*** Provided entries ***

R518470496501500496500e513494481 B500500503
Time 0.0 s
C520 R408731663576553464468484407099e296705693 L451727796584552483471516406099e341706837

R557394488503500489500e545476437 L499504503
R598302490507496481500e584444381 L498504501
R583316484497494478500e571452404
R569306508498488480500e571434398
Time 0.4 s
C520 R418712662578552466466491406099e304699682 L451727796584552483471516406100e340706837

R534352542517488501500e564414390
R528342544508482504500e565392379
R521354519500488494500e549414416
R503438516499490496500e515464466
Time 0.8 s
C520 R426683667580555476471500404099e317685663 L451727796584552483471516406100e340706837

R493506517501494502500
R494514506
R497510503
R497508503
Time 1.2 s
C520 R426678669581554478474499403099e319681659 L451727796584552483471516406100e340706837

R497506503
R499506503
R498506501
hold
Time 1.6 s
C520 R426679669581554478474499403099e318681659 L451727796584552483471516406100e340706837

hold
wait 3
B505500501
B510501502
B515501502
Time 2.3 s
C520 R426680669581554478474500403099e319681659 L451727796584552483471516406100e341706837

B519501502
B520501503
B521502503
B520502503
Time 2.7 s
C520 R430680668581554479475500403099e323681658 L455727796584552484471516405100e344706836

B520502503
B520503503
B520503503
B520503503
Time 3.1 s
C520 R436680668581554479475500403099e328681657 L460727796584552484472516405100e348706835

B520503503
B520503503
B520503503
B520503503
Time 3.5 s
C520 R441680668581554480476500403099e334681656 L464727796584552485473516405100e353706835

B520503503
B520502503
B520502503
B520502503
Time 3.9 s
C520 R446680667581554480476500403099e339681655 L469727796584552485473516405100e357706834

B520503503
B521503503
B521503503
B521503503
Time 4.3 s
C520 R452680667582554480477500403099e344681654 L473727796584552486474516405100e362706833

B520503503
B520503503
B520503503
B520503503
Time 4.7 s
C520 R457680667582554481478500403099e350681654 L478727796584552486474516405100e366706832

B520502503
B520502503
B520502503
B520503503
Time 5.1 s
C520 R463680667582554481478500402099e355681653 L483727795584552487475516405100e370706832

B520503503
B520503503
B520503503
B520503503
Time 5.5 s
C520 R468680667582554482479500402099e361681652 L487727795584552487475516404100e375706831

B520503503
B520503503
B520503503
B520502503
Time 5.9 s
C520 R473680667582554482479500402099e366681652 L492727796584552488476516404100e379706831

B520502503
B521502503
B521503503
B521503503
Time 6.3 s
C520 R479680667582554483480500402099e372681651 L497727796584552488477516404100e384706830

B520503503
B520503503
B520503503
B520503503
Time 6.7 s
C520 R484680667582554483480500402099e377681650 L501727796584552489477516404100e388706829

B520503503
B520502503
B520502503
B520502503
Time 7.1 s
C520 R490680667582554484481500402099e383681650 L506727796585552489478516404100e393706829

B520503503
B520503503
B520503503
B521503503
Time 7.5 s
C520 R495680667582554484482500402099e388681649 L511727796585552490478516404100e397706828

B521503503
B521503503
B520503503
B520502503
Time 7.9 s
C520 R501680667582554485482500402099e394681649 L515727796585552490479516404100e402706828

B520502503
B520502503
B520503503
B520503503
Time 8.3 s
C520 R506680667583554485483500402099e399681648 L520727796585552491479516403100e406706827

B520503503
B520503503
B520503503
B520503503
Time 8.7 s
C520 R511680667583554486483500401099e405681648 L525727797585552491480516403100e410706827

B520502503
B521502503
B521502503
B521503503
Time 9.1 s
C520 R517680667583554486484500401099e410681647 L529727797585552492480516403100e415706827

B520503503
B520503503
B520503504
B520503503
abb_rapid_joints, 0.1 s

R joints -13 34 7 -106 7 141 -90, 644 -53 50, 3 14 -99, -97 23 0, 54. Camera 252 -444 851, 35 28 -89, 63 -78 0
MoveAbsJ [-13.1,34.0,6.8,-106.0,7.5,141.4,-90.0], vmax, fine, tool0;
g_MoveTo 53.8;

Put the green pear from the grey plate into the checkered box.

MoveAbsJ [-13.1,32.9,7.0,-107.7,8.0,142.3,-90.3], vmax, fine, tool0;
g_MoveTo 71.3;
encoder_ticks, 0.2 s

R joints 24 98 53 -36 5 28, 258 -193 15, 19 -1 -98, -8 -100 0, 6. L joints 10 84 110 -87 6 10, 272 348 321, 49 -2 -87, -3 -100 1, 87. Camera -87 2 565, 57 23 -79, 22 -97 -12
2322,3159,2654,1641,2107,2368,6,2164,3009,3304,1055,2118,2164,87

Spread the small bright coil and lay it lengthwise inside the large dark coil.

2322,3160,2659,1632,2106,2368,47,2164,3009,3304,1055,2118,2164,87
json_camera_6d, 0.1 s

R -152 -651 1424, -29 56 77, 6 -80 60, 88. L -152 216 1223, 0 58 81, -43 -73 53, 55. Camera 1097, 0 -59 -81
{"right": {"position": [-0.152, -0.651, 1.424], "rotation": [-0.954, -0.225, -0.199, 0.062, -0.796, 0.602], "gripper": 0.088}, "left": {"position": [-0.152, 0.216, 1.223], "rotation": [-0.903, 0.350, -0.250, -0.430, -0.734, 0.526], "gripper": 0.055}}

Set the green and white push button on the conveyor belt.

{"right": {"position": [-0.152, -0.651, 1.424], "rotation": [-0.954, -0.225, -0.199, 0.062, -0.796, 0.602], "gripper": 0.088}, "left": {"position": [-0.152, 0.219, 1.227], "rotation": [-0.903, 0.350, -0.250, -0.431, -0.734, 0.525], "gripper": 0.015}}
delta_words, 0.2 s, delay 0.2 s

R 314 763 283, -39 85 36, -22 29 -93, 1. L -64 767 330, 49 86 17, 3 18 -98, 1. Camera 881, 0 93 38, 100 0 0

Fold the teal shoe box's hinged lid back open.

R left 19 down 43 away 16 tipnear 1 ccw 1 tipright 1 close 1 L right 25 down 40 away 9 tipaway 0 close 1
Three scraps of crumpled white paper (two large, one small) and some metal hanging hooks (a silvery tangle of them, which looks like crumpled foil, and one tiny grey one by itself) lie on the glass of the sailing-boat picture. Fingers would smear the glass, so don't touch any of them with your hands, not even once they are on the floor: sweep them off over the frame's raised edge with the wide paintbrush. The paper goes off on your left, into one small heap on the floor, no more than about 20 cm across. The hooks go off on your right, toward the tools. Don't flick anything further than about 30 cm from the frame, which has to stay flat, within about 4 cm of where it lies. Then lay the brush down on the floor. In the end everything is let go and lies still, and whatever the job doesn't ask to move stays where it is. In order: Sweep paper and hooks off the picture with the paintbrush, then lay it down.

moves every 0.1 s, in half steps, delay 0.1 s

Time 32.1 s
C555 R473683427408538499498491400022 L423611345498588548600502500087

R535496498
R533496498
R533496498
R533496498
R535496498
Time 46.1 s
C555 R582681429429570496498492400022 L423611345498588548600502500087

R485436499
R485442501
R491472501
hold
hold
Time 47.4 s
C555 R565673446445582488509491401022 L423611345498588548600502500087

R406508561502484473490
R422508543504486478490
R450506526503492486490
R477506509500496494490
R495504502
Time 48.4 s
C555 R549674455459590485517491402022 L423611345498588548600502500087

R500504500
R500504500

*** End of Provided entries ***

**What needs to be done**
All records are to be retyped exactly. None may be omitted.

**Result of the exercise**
R518470496501500496500e513494481 B500500503
Time 0.0 s
C520 R408731663576553464468484407099e296705693 L451727796584552483471516406099e341706837

R557394488503500489500e545476437 L499504503
R598302490507496481500e584444381 L498504501
R583316484497494478500e571452404
R569306508498488480500e571434398
Time 0.4 s
C520 R418712662578552466466491406099e304699682 L451727796584552483471516406100e340706837

R534352542517488501500e564414390
R528342544508482504500e565392379
R521354519500488494500e549414416
R503438516499490496500e515464466
Time 0.8 s
C520 R426683667580555476471500404099e317685663 L451727796584552483471516406100e340706837

R493506517501494502500
R494514506
R497510503
R497508503
Time 1.2 s
C520 R426678669581554478474499403099e319681659 L451727796584552483471516406100e340706837

R497506503
R499506503
R498506501
hold
Time 1.6 s
C520 R426679669581554478474499403099e318681659 L451727796584552483471516406100e340706837

hold
wait 3
B505500501
B510501502
B515501502
Time 2.3 s
C520 R426680669581554478474500403099e319681659 L451727796584552483471516406100e341706837

B519501502
B520501503
B521502503
B520502503
Time 2.7 s
C520 R430680668581554479475500403099e323681658 L455727796584552484471516405100e344706836

B520502503
B520503503
B520503503
B520503503
Time 3.1 s
C520 R436680668581554479475500403099e328681657 L460727796584552484472516405100e348706835

B520503503
B520503503
B520503503
B520503503
Time 3.5 s
C520 R441680668581554480476500403099e334681656 L464727796584552485473516405100e353706835

B520503503
B520502503
B520502503
B520502503
Time 3.9 s
C520 R446680667581554480476500403099e339681655 L469727796584552485473516405100e357706834

B520503503
B521503503
B521503503
B521503503
Time 4.3 s
C520 R452680667582554480477500403099e344681654 L473727796584552486474516405100e362706833

B520503503
B520503503
B520503503
B520503503
Time 4.7 s
C520 R457680667582554481478500403099e350681654 L478727796584552486474516405100e366706832

B520502503
B520502503
B520502503
B520503503
Time 5.1 s
C520 R463680667582554481478500402099e355681653 L483727795584552487475516405100e370706832

B520503503
B520503503
B520503503
B520503503
Time 5.5 s
C520 R468680667582554482479500402099e361681652 L487727795584552487475516404100e375706831

B520503503
B520503503
B520503503
B520502503
Time 5.9 s
C520 R473680667582554482479500402099e366681652 L492727796584552488476516404100e379706831

B520502503
B521502503
B521503503
B521503503
Time 6.3 s
C520 R479680667582554483480500402099e372681651 L497727796584552488477516404100e384706830

B520503503
B520503503
B520503503
B520503503
Time 6.7 s
C520 R484680667582554483480500402099e377681650 L501727796584552489477516404100e388706829

B520503503
B520502503
B520502503
B520502503
Time 7.1 s
C520 R490680667582554484481500402099e383681650 L506727796585552489478516404100e393706829

B520503503
B520503503
B520503503
B521503503
Time 7.5 s
C520 R495680667582554484482500402099e388681649 L511727796585552490478516404100e397706828

B521503503
B521503503
B520503503
B520502503
Time 7.9 s
C520 R501680667582554485482500402099e394681649 L515727796585552490479516404100e402706828

B520502503
B520502503
B520503503
B520503503
Time 8.3 s
C520 R506680667583554485483500402099e399681648 L520727796585552491479516403100e406706827

B520503503
B520503503
B520503503
B520503503
Time 8.7 s
C520 R511680667583554486483500401099e405681648 L525727797585552491480516403100e410706827

B520502503
B521502503
B521502503
B521503503
Time 9.1 s
C520 R517680667583554486484500401099e410681647 L529727797585552492480516403100e415706827

B520503503
B520503503
B520503504
B520503503
abb_rapid_joints, 0.1 s

R joints -13 34 7 -106 7 141 -90, 644 -53 50, 3 14 -99, -97 23 0, 54. Camera 252 -444 851, 35 28 -89, 63 -78 0
MoveAbsJ [-13.1,34.0,6.8,-106.0,7.5,141.4,-90.0], vmax, fine, tool0;
g_MoveTo 53.8;

Put the green pear from the grey plate into the checkered box.

MoveAbsJ [-13.1,32.9,7.0,-107.7,8.0,142.3,-90.3], vmax, fine, tool0;
g_MoveTo 71.3;
encoder_ticks, 0.2 s

R joints 24 98 53 -36 5 28, 258 -193 15, 19 -1 -98, -8 -100 0, 6. L joints 10 84 110 -87 6 10, 272 348 321, 49 -2 -87, -3 -100 1, 87. Camera -87 2 565, 57 23 -79, 22 -97 -12
2322,3159,2654,1641,2107,2368,6,2164,3009,3304,1055,2118,2164,87

Spread the small bright coil and lay it lengthwise inside the large dark coil.

2322,3160,2659,1632,2106,2368,47,2164,3009,3304,1055,2118,2164,87
json_camera_6d, 0.1 s

R -152 -651 1424, -29 56 77, 6 -80 60, 88. L -152 216 1223, 0 58 81, -43 -73 53, 55. Camera 1097, 0 -59 -81
{"right": {"position": [-0.152, -0.651, 1.424], "rotation": [-0.954, -0.225, -0.199, 0.062, -0.796, 0.602], "gripper": 0.088}, "left": {"position": [-0.152, 0.216, 1.223], "rotation": [-0.903, 0.350, -0.250, -0.430, -0.734, 0.526], "gripper": 0.055}}

Set the green and white push button on the conveyor belt.

{"right": {"position": [-0.152, -0.651, 1.424], "rotation": [-0.954, -0.225, -0.199, 0.062, -0.796, 0.602], "gripper": 0.088}, "left": {"position": [-0.152, 0.219, 1.227], "rotation": [-0.903, 0.350, -0.250, -0.431, -0.734, 0.525], "gripper": 0.015}}
delta_words, 0.2 s, delay 0.2 s

R 314 763 283, -39 85 36, -22 29 -93, 1. L -64 767 330, 49 86 17, 3 18 -98, 1. Camera 881, 0 93 38, 100 0 0

Fold the teal shoe box's hinged lid back open.

R left 19 down 43 away 16 tipnear 1 ccw 1 tipright 1 close 1 L right 25 down 40 away 9 tipaway 0 close 1
Three scraps of crumpled white paper (two large, one small) and some metal hanging hooks (a silvery tangle of them, which looks like crumpled foil, and one tiny grey one by itself) lie on the glass of the sailing-boat picture. Fingers would smear the glass, so don't touch any of them with your hands, not even once they are on the floor: sweep them off over the frame's raised edge with the wide paintbrush. The paper goes off on your left, into one small heap on the floor, no more than about 20 cm across. The hooks go off on your right, toward the tools. Don't flick anything further than about 30 cm from the frame, which has to stay flat, within about 4 cm of where it lies. Then lay the brush down on the floor. In the end everything is let go and lies still, and whatever the job doesn't ask to move stays where it is. In order: Sweep paper and hooks off the picture with the paintbrush, then lay it down.

moves every 0.1 s, in half steps, delay 0.1 s

Time 32.1 s
C555 R473683427408538499498491400022 L423611345498588548600502500087

R535496498
R533496498
R533496498
R533496498
R535496498
Time 46.1 s
C555 R582681429429570496498492400022 L423611345498588548600502500087

R485436499
R485442501
R491472501
hold
hold
Time 47.4 s
C555 R565673446445582488509491401022 L423611345498588548600502500087

R406508561502484473490
R422508543504486478490
R450506526503492486490
R477506509500496494490
R495504502
Time 48.4 s
C555 R549674455459590485517491402022 L423611345498588548600502500087

R500504500
R500504500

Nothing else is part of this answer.